Retrospectiva 2025: Marcelo de Jesus, diretor artístico e regente titular da Orquestra de Câmara do Amazonas, maestro adjunto da Amazonas Filarmônica e consultor artístico da Secretaria de Cultura e Economia Criativa do Amazonas
Em 2025, vivi com a Amazonas Filarmônica uma temporada intensa e vibrante. Sob a direção artística do maestro Luiz Fernando Malheiro, retomamos o Festival Amazonas de Ópera com La Vorágine, La Bohème e Le Nozze di Figaro; balé Giselle na Série Encontro das Águas; e fizemos mais de 25 concertos com o Teatro Amazonas, sempre cheio. Os maestros Otávio Simões, João Carlos Martins e Hilo Carriel também participaram da temporada.
Ampliamos nossas ações educativas com concertos didáticos em escolas e recebemos solistas como Denise de Freitas, Ludmilla Bauerfeldt, Dmytro Udovychenko, Fábio Martino e Daniella Carvalho, além dos grandes talentos da casa, como nosso spalla Ariel Sanches.
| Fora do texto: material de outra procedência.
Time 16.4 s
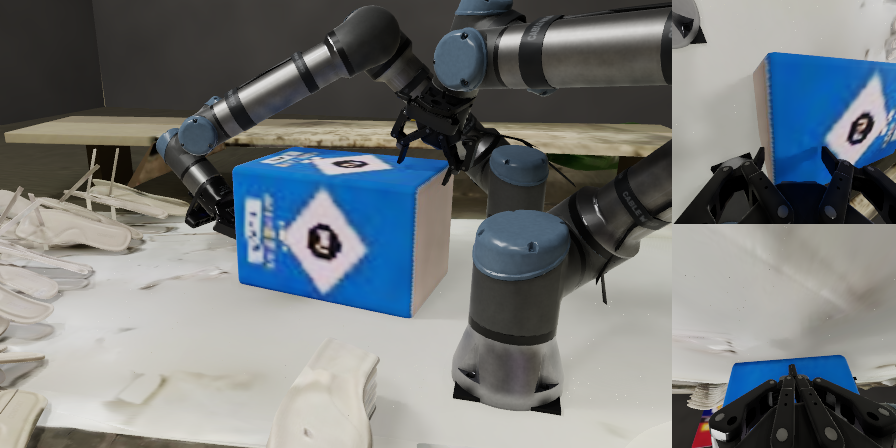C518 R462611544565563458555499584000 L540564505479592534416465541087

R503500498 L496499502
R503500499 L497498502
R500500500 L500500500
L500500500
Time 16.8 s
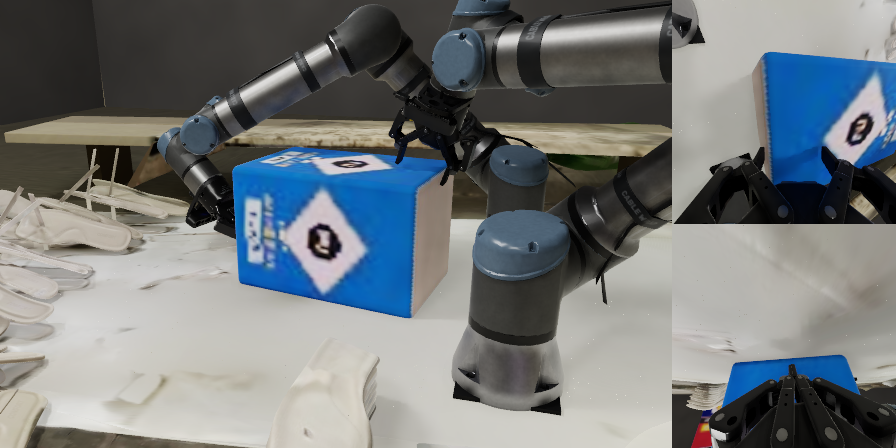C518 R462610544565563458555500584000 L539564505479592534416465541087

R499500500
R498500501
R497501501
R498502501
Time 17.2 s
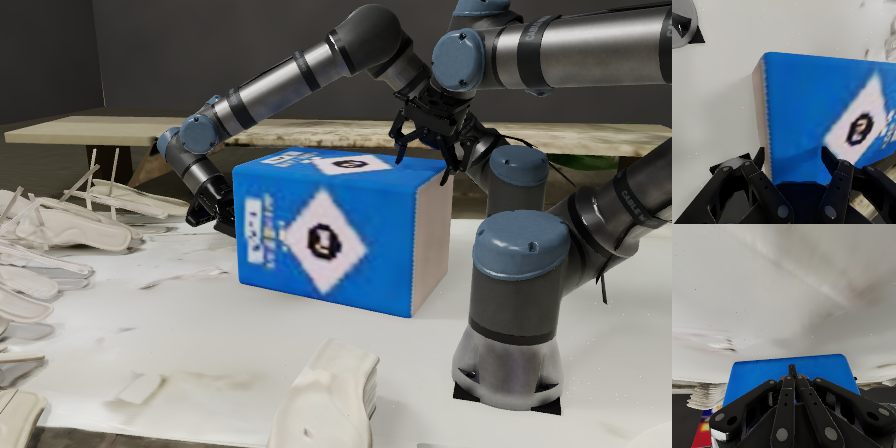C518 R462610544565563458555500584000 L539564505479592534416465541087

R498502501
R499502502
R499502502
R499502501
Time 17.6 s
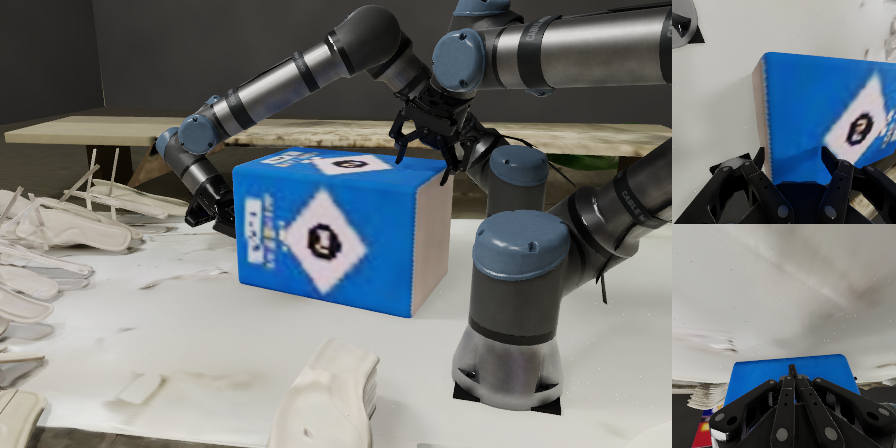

O repertório reuniu compositores de diversas épocas: Schubert, Dvořák, Strauss, Donizetti, Alexandre Guerra, Lyatoshynsky e Mahler.
Uma temporada que reafirmou a força, a versatilidade e, sobretudo, a vida pulsante da música no Amazonas.
Já a Orquestra de Câmara do Amazonas, OCA, viveu comigo, em 2025, uma temporada inventiva, em uma programação que atravessou épocas e linguagens, sempre mantendo viva a vocação inovadora. Dividi o palco com os maestros Otávio Simões, Bruno Nascimento, Átila de Paula e Elena Koynova, além de vários solistas.
Viajamos do barroco de Charpentier, Couperin, Rameau, Bologne, Zelenka, Bach e Vivaldi até a contemporaneidade de Badalamenti, um retrato da pluralidade que define a OCA. Os destaques foram o concerto celebrando Arvo Pärt e Shostakovich, a Suíte David Lynch / Badalamenti e o Oratório de Natal, de Bach.
No Festival Amazonas de Ópera, realizamos dois projetos especiais: Ópera no Mundo Azul, pensado para o público autista, e OCA alla Rossini, uma releitura em linguagem GenZ que também percorreu escolas estaduais.
Na Série Encontro das Águas, levamos ao palco Amassunu (música autoral regional) e Symphony of Chaos (nu metal). Estivemos ainda no Amazonas Green Jazz Festival e no projeto Vivência Cultural, levando música às escolas públicas.
Uma temporada que mostrou como a OCA respira curiosidade, diversidade e a alegria de fazer música no Amazonas.
As temporadas da Amazonas Filarmônica e da Orquestra de Câmara do Amazonas só aconteceram graças ao apoio do governo do Amazonas, por meio da Secretaria de Cultura e Economia Criativa. A música no Amazonas segue viva! [Depoimento de dezembro de 2025.]